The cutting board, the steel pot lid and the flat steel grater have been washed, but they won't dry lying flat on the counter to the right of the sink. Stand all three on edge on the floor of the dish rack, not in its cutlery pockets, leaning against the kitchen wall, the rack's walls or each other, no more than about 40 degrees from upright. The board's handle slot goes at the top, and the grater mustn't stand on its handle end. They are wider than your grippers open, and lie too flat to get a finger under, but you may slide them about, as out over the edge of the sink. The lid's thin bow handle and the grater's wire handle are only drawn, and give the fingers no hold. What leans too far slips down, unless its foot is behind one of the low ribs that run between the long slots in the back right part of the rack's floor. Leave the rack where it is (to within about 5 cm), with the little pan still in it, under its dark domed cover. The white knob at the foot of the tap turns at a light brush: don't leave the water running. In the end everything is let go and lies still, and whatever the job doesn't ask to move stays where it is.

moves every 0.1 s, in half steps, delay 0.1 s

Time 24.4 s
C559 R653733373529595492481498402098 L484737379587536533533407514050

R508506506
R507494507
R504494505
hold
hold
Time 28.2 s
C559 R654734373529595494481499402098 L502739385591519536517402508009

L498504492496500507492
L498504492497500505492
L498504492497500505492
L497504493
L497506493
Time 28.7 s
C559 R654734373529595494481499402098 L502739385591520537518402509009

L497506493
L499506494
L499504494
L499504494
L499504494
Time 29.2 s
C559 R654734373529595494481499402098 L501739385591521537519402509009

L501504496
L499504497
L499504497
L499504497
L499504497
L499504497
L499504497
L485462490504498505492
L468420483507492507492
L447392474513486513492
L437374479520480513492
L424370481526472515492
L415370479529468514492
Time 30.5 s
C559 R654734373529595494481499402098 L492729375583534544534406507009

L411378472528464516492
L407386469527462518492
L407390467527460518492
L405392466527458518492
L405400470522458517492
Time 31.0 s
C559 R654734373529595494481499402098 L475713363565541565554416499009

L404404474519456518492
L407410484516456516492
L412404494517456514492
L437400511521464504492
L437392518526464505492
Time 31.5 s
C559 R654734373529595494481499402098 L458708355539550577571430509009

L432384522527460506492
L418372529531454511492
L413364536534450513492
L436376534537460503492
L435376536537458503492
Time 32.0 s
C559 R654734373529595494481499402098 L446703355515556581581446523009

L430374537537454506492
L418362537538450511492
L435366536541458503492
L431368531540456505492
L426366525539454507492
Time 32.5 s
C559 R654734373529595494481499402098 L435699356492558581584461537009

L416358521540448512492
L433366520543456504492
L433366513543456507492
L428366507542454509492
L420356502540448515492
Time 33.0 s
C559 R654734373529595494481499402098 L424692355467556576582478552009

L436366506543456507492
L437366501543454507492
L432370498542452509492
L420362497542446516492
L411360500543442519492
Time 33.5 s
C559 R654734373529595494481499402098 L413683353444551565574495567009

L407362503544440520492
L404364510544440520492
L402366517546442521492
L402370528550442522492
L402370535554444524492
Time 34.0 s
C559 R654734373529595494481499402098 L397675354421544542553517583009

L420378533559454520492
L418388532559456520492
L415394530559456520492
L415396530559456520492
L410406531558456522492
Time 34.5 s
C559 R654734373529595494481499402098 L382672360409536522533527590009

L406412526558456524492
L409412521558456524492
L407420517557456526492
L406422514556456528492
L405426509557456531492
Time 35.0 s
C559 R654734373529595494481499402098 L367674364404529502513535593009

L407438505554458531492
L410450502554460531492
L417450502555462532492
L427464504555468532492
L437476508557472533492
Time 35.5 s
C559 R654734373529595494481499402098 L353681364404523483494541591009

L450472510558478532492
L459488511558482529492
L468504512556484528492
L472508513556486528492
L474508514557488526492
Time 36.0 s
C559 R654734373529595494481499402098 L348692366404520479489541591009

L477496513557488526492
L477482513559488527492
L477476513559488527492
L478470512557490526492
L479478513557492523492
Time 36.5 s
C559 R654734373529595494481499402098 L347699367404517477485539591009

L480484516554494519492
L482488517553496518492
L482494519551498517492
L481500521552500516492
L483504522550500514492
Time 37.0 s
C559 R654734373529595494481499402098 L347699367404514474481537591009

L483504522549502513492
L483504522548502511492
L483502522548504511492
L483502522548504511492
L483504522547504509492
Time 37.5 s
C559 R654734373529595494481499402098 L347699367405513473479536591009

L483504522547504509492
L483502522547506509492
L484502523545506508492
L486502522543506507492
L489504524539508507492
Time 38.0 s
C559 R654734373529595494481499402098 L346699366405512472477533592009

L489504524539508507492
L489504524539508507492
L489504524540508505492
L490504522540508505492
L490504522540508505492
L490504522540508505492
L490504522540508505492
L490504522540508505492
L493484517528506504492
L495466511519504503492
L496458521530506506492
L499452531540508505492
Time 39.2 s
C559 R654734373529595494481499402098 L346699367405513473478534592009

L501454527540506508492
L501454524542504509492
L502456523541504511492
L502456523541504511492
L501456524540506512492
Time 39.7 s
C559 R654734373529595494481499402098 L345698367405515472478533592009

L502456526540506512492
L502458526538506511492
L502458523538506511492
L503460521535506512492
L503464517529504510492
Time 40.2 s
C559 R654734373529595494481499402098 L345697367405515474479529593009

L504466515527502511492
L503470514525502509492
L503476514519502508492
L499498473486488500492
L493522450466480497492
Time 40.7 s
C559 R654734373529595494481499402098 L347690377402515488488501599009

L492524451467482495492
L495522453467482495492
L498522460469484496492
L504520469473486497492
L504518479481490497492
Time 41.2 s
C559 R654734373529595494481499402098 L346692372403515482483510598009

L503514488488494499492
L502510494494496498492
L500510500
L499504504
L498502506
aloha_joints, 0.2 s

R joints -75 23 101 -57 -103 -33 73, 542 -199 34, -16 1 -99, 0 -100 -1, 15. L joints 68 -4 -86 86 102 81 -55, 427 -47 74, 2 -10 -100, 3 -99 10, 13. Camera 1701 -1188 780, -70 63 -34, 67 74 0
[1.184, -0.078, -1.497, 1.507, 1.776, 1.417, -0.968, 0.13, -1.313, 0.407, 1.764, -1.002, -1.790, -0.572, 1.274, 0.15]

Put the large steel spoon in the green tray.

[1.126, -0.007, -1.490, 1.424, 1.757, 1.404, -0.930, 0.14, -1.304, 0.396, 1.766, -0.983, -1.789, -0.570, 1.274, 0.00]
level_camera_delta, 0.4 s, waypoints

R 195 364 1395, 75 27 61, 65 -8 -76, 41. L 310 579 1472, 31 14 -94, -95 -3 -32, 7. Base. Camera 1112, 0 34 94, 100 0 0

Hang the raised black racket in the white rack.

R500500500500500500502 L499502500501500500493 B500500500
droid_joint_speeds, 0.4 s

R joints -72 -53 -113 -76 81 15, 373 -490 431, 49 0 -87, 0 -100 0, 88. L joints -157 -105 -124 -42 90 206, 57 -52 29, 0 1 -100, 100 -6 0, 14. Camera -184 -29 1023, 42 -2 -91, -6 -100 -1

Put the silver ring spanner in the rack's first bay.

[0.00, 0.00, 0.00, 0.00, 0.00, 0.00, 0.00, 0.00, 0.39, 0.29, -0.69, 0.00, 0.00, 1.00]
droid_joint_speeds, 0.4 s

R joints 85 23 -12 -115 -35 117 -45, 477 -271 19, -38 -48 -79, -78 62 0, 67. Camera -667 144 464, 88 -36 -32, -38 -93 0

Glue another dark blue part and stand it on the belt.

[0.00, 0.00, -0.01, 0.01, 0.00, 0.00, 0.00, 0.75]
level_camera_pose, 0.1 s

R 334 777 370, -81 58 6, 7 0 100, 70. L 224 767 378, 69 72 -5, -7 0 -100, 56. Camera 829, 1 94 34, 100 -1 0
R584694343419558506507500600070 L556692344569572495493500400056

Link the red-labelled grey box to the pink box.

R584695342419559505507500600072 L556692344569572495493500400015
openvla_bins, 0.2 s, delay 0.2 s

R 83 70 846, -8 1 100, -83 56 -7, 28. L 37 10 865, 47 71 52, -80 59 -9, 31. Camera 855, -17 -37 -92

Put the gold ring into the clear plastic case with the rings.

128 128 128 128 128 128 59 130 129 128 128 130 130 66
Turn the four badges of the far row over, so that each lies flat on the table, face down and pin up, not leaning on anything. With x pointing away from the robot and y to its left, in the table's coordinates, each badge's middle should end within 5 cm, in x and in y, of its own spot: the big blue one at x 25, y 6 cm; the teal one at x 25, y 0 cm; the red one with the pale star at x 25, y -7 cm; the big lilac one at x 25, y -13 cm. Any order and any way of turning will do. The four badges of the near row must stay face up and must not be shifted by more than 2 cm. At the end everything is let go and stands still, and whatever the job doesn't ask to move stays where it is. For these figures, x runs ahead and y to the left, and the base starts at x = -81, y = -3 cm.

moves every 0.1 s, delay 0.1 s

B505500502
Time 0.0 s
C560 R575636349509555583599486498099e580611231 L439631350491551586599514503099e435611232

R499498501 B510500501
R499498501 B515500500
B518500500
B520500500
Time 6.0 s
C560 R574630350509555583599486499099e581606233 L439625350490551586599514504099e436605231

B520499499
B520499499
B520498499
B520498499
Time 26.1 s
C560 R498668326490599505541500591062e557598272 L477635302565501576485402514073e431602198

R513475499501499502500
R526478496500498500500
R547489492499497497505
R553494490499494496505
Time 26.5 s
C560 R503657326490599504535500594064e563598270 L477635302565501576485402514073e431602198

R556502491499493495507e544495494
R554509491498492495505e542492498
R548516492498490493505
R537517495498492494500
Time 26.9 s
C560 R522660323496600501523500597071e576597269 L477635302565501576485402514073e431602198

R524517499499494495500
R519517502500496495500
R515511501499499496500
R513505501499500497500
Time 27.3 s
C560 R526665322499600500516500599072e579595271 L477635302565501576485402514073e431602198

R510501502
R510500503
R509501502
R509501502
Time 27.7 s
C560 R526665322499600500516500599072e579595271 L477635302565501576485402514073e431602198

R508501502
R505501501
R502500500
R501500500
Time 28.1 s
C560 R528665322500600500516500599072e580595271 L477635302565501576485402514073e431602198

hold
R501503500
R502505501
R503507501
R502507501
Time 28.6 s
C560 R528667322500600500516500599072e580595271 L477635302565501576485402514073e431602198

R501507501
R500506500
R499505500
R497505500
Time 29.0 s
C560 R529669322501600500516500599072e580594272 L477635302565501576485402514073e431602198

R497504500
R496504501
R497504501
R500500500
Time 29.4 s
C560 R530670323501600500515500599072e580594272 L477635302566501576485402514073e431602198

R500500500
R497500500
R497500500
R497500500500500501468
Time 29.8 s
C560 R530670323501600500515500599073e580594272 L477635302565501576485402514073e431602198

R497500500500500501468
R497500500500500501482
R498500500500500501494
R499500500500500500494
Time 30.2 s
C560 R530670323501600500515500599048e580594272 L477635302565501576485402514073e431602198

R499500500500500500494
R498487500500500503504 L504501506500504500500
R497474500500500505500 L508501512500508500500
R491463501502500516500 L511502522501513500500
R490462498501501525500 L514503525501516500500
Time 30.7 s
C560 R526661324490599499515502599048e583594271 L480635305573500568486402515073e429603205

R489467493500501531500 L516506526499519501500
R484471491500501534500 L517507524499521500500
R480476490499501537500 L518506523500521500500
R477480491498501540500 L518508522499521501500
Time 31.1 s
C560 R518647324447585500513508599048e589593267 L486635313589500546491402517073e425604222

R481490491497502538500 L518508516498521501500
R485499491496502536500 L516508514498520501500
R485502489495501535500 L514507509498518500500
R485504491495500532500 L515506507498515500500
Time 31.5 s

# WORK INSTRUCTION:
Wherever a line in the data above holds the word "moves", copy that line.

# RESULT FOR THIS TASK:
moves every 0.1 s, in half steps, delay 0.1 s
moves every 0.1 s, delay 0.1 s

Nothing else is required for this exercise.